Is there some PKG_CONFIG_PATH thing I need to set?
Is there some specific C compiler I need?
I also don't see a Cosmcark.bin file anywhere, which I need to run it?

I need some more specific instructions to reproduce. So far:

git clone https://github.com/JetSetIlly/Gopher2600
cd Gopher2600
git checkout d1482c139ab9c78b18902426e87367a58cf8b101
~/go1.22.0/bin/go build

That last build produces some strange results:

The full project uses third-party C libraries. They aren't used when running the performance measurement but are needed for compilation. (The libraries are used for the GUI but we don't need a GUI when doing measurement)

I'll prepare a minimal project tree that only does the performance measurement so as to make it easier to compile and test.

Is there some PKG_CONFIG_PATH thing I need to set?
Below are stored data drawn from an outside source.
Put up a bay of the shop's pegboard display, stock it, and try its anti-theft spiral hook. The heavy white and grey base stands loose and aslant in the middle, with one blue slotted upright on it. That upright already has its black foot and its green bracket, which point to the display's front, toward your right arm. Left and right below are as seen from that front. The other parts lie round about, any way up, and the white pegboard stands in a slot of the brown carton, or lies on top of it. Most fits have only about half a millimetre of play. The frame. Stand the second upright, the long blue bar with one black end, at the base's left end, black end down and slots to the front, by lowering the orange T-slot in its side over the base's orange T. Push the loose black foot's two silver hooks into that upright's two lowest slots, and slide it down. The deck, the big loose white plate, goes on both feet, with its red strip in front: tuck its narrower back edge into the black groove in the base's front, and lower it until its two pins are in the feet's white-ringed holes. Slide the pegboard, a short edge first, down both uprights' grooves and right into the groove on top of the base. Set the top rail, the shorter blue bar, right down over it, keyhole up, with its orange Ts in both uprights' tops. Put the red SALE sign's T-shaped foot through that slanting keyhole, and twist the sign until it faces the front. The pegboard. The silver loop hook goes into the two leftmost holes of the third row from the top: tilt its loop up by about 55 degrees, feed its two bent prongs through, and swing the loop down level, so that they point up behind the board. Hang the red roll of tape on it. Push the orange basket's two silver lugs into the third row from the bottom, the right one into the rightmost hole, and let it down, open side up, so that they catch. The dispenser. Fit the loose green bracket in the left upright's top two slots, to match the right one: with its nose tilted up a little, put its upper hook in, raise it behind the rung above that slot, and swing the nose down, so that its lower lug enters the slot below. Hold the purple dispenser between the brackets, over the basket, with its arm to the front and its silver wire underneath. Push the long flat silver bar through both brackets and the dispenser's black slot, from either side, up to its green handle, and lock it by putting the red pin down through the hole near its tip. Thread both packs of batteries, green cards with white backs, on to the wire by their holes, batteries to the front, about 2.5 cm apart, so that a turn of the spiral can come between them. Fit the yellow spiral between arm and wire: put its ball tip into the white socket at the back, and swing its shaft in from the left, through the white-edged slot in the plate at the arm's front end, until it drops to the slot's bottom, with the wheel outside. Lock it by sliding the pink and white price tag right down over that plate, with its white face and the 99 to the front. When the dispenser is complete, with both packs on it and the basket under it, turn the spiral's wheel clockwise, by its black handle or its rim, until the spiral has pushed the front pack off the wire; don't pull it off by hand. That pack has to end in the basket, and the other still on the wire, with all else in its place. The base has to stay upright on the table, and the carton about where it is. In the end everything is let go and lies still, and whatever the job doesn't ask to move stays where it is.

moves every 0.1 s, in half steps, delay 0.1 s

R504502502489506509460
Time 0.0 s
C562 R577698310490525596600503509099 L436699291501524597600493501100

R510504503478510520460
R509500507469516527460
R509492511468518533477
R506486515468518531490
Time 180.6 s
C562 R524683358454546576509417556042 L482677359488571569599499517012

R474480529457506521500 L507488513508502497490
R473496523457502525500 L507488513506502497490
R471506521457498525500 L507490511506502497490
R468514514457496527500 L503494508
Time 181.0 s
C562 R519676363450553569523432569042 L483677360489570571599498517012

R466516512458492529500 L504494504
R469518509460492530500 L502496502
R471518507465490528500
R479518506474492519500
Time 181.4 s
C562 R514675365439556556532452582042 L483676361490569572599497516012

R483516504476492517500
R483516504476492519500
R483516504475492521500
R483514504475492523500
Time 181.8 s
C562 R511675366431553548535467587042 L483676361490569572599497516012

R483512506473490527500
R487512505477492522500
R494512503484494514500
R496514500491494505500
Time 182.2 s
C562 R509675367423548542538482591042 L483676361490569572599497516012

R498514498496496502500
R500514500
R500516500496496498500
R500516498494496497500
Is there some specific C compiler I need? I also don't see a Cosmcark.bin file anywhere, which I need to run it?

The Cosmcark.bin file is in https://github.com/JetSetIlly/gopher2600_performance_profiles

@JetSetIlly since you already have everything setup can you benchmark GOEXPERIMENT=loopvar with go1.21.7 please ?

@randall77 If you clone this project now and run 'go build .' it should compile without requiring any external C libraries (ie. no SDL or OpenGL). There's also no need to worry about the Cosmcark.bin

https://github.com/JetSetIlly/gopher2600_performance_profiles

The measurements are slightly different to the previous results but the point is that the measurement for 1.22.0 is consistently and significantly lower than 1.21.7

@Jorropo I tried that and the results are the same/similar to 1.21.7.
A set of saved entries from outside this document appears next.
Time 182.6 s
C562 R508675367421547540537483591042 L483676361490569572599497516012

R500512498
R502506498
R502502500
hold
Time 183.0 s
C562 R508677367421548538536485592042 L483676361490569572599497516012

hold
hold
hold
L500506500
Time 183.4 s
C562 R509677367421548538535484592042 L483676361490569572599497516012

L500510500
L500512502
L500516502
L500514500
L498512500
I am not seeing any significant performance differences between 1.21.6 and 1.22.0 (and tip, for that matter).
There's quite a bit of noise in this benchmark, so it is hard to be sure.

1.21.6

238.56 fps (71567 frames in 300.00 seconds) 397.6%
228.48 fps (68544 frames in 300.00 seconds) 380.8%
236.91 fps (71072 frames in 300.00 seconds) 394.8%

1.22.0

232.57 fps (69771 frames in 300.00 seconds) 387.6%
224.25 fps (67274 frames in 300.00 seconds) 373.7%
234.01 fps (70203 frames in 300.00 seconds) 390.0%

model name : 11th Gen Intel(R) Core(TM) i7-1185G7 @ 3.00GHz

@randall77 Thanks for looking at this.

If we take an average of the runs for 1.21.6 and 1.22.0 then there's a drop of 1.86% in performance. I would say that's significant. At least, I've never seen drops in performance like this between go versions before. I would agree that it's hard to get consistent measurements, but there is a consistency in a drop between the two versions.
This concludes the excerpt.